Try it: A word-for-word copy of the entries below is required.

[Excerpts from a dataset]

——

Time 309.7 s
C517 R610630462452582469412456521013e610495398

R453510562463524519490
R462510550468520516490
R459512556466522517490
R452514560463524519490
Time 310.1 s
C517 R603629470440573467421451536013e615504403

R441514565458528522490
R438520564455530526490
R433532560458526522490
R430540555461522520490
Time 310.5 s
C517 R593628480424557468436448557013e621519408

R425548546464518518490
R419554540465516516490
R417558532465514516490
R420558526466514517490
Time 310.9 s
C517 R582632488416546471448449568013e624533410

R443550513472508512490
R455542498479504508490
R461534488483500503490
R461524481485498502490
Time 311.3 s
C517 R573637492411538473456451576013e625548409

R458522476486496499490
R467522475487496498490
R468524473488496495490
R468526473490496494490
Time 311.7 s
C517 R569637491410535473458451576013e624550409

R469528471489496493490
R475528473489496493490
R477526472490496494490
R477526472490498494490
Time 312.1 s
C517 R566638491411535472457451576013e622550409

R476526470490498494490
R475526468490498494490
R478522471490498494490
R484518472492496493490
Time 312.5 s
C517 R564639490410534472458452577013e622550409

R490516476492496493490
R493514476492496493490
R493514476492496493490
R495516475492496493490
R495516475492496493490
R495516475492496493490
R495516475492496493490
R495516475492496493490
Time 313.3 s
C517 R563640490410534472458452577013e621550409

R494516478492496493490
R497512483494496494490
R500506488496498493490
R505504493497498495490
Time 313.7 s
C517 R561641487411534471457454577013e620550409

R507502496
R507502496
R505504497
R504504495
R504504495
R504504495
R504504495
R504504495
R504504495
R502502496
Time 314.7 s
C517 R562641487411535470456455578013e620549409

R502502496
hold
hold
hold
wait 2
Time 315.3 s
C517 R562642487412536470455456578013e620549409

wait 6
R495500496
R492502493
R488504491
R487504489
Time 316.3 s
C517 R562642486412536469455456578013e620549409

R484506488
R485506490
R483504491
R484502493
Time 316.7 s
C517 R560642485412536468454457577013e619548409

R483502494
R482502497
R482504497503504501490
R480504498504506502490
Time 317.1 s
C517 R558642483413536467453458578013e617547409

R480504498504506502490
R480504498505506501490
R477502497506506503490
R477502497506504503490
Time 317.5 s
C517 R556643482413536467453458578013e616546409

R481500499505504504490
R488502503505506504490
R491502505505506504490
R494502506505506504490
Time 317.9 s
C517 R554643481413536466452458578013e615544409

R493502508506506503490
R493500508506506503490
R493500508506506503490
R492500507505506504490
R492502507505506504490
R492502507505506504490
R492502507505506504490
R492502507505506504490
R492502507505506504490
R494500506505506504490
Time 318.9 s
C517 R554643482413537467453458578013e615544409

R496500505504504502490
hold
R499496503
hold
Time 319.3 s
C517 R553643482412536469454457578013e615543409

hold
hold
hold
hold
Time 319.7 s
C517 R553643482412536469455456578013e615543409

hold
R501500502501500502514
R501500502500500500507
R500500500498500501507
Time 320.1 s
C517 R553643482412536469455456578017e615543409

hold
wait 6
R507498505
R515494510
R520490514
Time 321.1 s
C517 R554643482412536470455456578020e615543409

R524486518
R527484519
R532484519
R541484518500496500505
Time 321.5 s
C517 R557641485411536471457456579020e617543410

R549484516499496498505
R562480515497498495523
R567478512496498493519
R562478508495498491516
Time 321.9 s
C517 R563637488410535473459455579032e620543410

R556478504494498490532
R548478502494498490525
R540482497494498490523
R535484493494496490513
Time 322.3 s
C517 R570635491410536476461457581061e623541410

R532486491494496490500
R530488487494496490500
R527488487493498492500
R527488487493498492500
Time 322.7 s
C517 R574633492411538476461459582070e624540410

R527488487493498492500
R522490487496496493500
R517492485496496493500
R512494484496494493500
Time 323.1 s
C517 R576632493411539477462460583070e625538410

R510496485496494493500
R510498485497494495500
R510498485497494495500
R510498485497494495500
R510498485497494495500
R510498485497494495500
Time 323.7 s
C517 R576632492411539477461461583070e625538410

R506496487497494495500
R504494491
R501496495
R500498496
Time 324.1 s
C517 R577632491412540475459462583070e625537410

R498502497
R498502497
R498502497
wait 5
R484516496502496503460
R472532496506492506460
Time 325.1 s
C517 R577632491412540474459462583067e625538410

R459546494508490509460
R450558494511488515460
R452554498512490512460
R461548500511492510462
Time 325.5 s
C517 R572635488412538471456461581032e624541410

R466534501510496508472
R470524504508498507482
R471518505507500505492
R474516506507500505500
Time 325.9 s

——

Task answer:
Time 309.7 s
C517 R610630462452582469412456521013e610495398

R453510562463524519490
R462510550468520516490
R459512556466522517490
R452514560463524519490
Time 310.1 s
C517 R603629470440573467421451536013e615504403

R441514565458528522490
R438520564455530526490
R433532560458526522490
R430540555461522520490
Time 310.5 s
C517 R593628480424557468436448557013e621519408

R425548546464518518490
R419554540465516516490
R417558532465514516490
R420558526466514517490
Time 310.9 s
C517 R582632488416546471448449568013e624533410

R443550513472508512490
R455542498479504508490
R461534488483500503490
R461524481485498502490
Time 311.3 s
C517 R573637492411538473456451576013e625548409

R458522476486496499490
R467522475487496498490
R468524473488496495490
R468526473490496494490
Time 311.7 s
C517 R569637491410535473458451576013e624550409

R469528471489496493490
R475528473489496493490
R477526472490496494490
R477526472490498494490
Time 312.1 s
C517 R566638491411535472457451576013e622550409

R476526470490498494490
R475526468490498494490
R478522471490498494490
R484518472492496493490
Time 312.5 s
C517 R564639490410534472458452577013e622550409

R490516476492496493490
R493514476492496493490
R493514476492496493490
R495516475492496493490
R495516475492496493490
R495516475492496493490
R495516475492496493490
R495516475492496493490
Time 313.3 s
C517 R563640490410534472458452577013e621550409

R494516478492496493490
R497512483494496494490
R500506488496498493490
R505504493497498495490
Time 313.7 s
C517 R561641487411534471457454577013e620550409

R507502496
R507502496
R505504497
R504504495
R504504495
R504504495
R504504495
R504504495
R504504495
R502502496
Time 314.7 s
C517 R562641487411535470456455578013e620549409

R502502496
hold
hold
hold
wait 2
Time 315.3 s
C517 R562642487412536470455456578013e620549409

wait 6
R495500496
R492502493
R488504491
R487504489
Time 316.3 s
C517 R562642486412536469455456578013e620549409

R484506488
R485506490
R483504491
R484502493
Time 316.7 s
C517 R560642485412536468454457577013e619548409

R483502494
R482502497
R482504497503504501490
R480504498504506502490
Time 317.1 s
C517 R558642483413536467453458578013e617547409

R480504498504506502490
R480504498505506501490
R477502497506506503490
R477502497506504503490
Time 317.5 s
C517 R556643482413536467453458578013e616546409

R481500499505504504490
R488502503505506504490
R491502505505506504490
R494502506505506504490
Time 317.9 s
C517 R554643481413536466452458578013e615544409

R493502508506506503490
R493500508506506503490
R493500508506506503490
R492500507505506504490
R492502507505506504490
R492502507505506504490
R492502507505506504490
R492502507505506504490
R492502507505506504490
R494500506505506504490
Time 318.9 s
C517 R554643482413537467453458578013e615544409

R496500505504504502490
hold
R499496503
hold
Time 319.3 s
C517 R553643482412536469454457578013e615543409

hold
hold
hold
hold
Time 319.7 s
C517 R553643482412536469455456578013e615543409

hold
R501500502501500502514
R501500502500500500507
R500500500498500501507
Time 320.1 s
C517 R553643482412536469455456578017e615543409

hold
wait 6
R507498505
R515494510
R520490514
Time 321.1 s
C517 R554643482412536470455456578020e615543409

R524486518
R527484519
R532484519
R541484518500496500505
Time 321.5 s
C517 R557641485411536471457456579020e617543410

R549484516499496498505
R562480515497498495523
R567478512496498493519
R562478508495498491516
Time 321.9 s
C517 R563637488410535473459455579032e620543410

R556478504494498490532
R548478502494498490525
R540482497494498490523
R535484493494496490513
Time 322.3 s
C517 R570635491410536476461457581061e623541410

R532486491494496490500
R530488487494496490500
R527488487493498492500
R527488487493498492500
Time 322.7 s
C517 R574633492411538476461459582070e624540410

R527488487493498492500
R522490487496496493500
R517492485496496493500
R512494484496494493500
Time 323.1 s
C517 R576632493411539477462460583070e625538410

R510496485496494493500
R510498485497494495500
R510498485497494495500
R510498485497494495500
R510498485497494495500
R510498485497494495500
Time 323.7 s
C517 R576632492411539477461461583070e625538410

R506496487497494495500
R504494491
R501496495
R500498496
Time 324.1 s
C517 R577632491412540475459462583070e625537410

R498502497
R498502497
R498502497
wait 5
R484516496502496503460
R472532496506492506460
Time 325.1 s
C517 R577632491412540474459462583067e625538410

R459546494508490509460
R450558494511488515460
R452554498512490512460
R461548500511492510462
Time 325.5 s
C517 R572635488412538471456461581032e624541410

R466534501510496508472
R470524504508498507482
R471518505507500505492
R474516506507500505500
Time 325.9 s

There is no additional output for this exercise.